A preferência pelo Fortune Tiger entre as camadas mais populares da sociedade é referendada pela pesquisa realizada pelo Opinion Box com 4.463 apostadores mostra que 40,2% dos entrevistados das classes D e E têm ou tiveram o hábito de apostar no Tigrinho. O percentual cai entre a classe C (25,2%) e as classes A/B (13,4%). Ao mesmo tempo, 70,2% dos pertencentes das classes A e B, 62,1% da classe C e 46,6% das classes D e E já recorreram a loterias, como a Mega-Sena. As apostas esportivas mantêm um uso equilibrado: 23,7% entre D/E, 23,3% na classe C e 21,1% nas classes A/B.
Outro levantamento da Anbima reforça essa ascensão. Segundo a entidade, aproximadamente 22,4 milhões de brasileiros apostam online, o que representa 14% da população. Em contrapartida, apenas 2% investem em ações, 5% em títulos privados e 2% em títulos públicos. Ou seja, a quantidade de pessoas que apostam online é sete vezes maior que a de investidores em ações.

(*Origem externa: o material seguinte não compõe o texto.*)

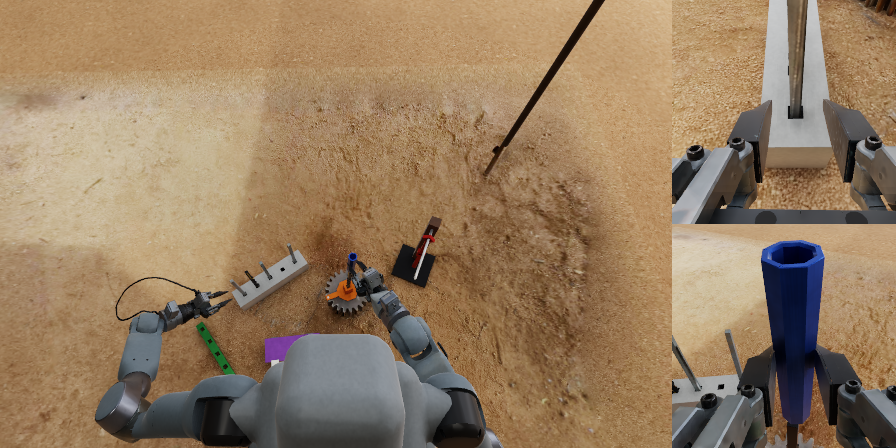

As apostas atraem especialmente os mais jovens, com destaque para a geração Z, que representa 29% dos participantes.
Termo novo, prática antiga
Se hoje o tigre tem destaque, no passado outros 24 animais dividiam o protagonismo quando artistas como Zeca Pagodinho se debruçavam sobre o “jogo do bicho”. Voltando aos legalizados, artistas como a Turma do Pagode citam a Mega-Sena no hit “Camisa 10”, garantindo que permanecerão com a amada mesmo se faturarem a bolada após uma “fezinha”.
Para o doutor em ciências sociais Umeru Bahia, essa forte presença das apostas na cultura reflete o imaginário popular de enriquecer instantaneamente por meio de cassinos e loterias.
“Quando vivemos em uma sociedade desigual, o trabalho rotineiro não é uma forma de enriquecimento, mas uma forma de permanecer na mesma situação socioeconômica, com poucas ou nulas possibilidades de evolução. Enquanto isso, temos uma série de produtos, como casas, carros e celulares, que podem ser acessados apenas com dinheiro. Nesse cenário, as apostas se tornam, sobretudo, a única possibilidade de um cidadão comum sonhar em um dia usufruir desse luxo”, analisa.
Quais os riscos?
O problema é quando o sonho vira obsessão. O vício em jogos, chamado de ludopatia, é reconhecido pela Organização Mundial da Saúde (OMS) e, segundo especialistas, o excesso de exposição pode atrapalhar o tratamento de quem sofre com o transtorno.
Umeru avalia que o avanço tecnológico intensificou o fenômeno. Com o uso massivo de smartphones, a facilidade de acesso transforma o ato de apostar em algo rápido e cotidiano.
Por isso, para Umeru Bahia, a melhor forma de lidar com o problema é legalizando os cassinos virtuais, para garantir fiscalização e regulamentação do setor. “É fundamental”, resume.
“Apenas assim criaremos mecanismos de fiscalização e punição, pois pessoas dispostas a jogar sempre existirão.”